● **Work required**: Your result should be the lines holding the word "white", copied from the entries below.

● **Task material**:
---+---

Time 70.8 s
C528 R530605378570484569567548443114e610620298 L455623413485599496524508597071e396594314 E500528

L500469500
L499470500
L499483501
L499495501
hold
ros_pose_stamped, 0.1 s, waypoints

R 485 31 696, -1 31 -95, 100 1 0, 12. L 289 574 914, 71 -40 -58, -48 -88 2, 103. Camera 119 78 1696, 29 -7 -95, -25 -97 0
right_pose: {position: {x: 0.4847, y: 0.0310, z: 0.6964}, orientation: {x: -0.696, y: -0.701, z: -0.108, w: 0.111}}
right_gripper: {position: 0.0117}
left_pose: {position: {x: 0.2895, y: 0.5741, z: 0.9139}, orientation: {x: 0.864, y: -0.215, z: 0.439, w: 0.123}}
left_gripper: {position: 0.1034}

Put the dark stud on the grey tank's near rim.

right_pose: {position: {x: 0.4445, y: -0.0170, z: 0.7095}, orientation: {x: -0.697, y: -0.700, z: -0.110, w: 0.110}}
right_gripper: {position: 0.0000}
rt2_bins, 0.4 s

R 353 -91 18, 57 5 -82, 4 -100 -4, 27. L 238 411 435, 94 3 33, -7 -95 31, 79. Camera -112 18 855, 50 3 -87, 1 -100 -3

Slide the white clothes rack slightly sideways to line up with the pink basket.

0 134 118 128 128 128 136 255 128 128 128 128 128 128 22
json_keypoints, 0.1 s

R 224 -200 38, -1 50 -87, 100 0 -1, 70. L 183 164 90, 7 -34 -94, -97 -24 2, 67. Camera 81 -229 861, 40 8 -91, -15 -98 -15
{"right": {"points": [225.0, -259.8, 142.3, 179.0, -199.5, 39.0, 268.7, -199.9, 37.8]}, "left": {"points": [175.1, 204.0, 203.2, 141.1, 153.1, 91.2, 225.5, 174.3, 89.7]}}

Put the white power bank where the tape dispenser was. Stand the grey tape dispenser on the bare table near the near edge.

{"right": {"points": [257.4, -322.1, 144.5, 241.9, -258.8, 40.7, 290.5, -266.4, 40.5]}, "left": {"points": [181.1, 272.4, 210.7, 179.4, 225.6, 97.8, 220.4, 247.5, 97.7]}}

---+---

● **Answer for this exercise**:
Slide the white clothes rack slightly sideways to line up with the pink basket.
Put the white power bank where the tape dispenser was. Stand the grey tape dispenser on the bare table near the near edge.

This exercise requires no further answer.